At home Jay's wife and son, who had been praying for Jay since the first report, also see this latest development on television, and then his wife starts to feel contractions. Jay exits the lot and rushes home to bring his wife to the hospital. She gives birth to a girl named Faith, to stand as a living reminder of Jay's newfound faith in God. At the end of the film, Jay drives away with his son in his 1958 Triumph TR3, an acquisition at the beginning of the film, which Max (Walter Burnett), his mechanic, had repaired with a newly installed flywheel (thus the film's title).

== Cast ==

- Alex Kendrick as Jay Austin
- Janet Lee Dapper as Judy Austin
- Roger Breland as Mr. Austin
- Richie Hunnewell as Todd Austin
- Lisa Arnold as Hillary Vale
- Walter Burnett as Max Kendall
- Tracy Goode as Bernie Meyers
- Rutha Mae Harris as Katie Harris
- Treavor Lokey as Vince Berkeley
- Steve Moore as Dan Michaels
- Marc Keenan as Sam Jones
- Daniel Titus as Kevin Cantrell
- Mac George as George MacDonald

== Production ==
Filming of Flywheel began in November 2002 and continued into 2003. Produced by the Sherwood Baptist Church in Albany, Georgia, the film was shot digitally to reduce costs. The production had a budget of $20,000 and used church members as cast and crew. According to Stephen Kendrick, the filmmakers used "one Canon XL1s camera, G4 Mac computers and some Final Cut Pro editing software."

== Release ==
It was released to theaters on April 9, 2003, first to a Carmike Theatre in Albany, Georgia, and a director's cut DVD was released on November 13, 2007.

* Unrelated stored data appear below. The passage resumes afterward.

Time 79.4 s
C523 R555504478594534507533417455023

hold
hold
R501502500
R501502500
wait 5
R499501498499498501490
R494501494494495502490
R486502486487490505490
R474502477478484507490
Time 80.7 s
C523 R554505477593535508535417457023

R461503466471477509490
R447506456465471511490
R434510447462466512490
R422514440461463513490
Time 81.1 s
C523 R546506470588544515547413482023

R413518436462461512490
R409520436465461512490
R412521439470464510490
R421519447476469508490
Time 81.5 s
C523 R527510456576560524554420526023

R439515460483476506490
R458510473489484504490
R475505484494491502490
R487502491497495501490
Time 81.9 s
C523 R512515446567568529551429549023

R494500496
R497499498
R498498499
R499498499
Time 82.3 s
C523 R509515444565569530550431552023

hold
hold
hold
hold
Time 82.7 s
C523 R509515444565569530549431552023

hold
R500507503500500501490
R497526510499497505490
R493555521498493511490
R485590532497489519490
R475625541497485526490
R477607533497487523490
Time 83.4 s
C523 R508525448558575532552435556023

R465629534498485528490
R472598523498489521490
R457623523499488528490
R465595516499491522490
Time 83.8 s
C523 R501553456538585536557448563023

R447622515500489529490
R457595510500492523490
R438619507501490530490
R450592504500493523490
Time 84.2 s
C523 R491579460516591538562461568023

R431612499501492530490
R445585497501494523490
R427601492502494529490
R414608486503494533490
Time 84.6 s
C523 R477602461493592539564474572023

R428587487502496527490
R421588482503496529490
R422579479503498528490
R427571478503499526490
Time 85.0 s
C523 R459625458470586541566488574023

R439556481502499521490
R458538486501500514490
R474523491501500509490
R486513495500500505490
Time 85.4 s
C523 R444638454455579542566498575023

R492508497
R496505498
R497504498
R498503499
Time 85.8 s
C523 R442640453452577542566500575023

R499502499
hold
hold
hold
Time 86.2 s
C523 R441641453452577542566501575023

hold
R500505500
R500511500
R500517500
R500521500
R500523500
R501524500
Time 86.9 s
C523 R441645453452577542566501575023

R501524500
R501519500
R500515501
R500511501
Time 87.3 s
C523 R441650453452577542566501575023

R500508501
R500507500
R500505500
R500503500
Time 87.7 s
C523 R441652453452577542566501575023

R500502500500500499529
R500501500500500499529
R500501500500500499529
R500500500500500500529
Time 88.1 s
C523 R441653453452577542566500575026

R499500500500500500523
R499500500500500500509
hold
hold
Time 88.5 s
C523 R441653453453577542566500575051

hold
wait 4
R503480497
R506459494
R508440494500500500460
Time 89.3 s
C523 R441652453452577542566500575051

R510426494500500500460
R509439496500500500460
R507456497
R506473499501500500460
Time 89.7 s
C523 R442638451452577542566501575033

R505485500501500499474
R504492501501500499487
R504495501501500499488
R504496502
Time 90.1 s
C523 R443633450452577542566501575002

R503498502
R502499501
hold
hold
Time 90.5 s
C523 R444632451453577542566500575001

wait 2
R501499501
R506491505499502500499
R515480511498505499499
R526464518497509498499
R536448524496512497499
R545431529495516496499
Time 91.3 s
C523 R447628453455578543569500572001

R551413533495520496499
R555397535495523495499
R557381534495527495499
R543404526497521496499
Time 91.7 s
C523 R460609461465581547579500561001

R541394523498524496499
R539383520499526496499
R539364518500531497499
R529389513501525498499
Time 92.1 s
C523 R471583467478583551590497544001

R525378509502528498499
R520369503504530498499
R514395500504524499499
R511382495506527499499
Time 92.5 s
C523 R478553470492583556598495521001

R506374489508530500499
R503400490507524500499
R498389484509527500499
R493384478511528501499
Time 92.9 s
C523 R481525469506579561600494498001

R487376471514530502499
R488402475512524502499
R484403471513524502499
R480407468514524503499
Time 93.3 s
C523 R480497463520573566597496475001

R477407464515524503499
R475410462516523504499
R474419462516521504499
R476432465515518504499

Flywheel was released through Carmike Cinemas in Tifton and Columbus, Georgia. The film ultimately grossed $37,000 theatrically. It was novelized by suspense writer Eric Wilson, titled Flywheel and published by Thomas Nelson, in 2008.

=== DVD release ===
Flywheel: Director's Cut was released to DVD on November 13, 2007. DVD sales of the film were more successful, with more than 300,000 copies sold. The director's cut included an eight-part Bible study as one of its special features. Stephen Kendrick said, "They are color correcting [the Director's Cut of] Flywheel. They are adding better sound effects and some things like that. Adding a director's commentary. It will be a director's cut version. A new cover on it, adding a couple of extra languages." Six minutes of the film were removed, making the running time 114 minutes.

==Reception==

Rotten Tomatoes reports that 82% of audiences liked the film.
Flywheel won awards at the 2004 WYSIWYG Film Festival, 2004 ICVM Crown Awards and 2004 Sabaoth International Film Festival.

=== Awards ===

- 2004 WYSIWYG Film Festival
  - Best Feature Film
- 2004 ICVM Crown Awards
  - Best Evangelistic Film
  - Best Screenplay
  - Best Drama under $250,000
- 2004 Sabaoth International Film Festival
  - Best Screenplay
  - Best Production
  - Parable Award

==Remake==
A remake of the film set in Brazil titled "Flywheel: Ignition of the Soul" is in the works and will be released in theaters on October 16, 2026.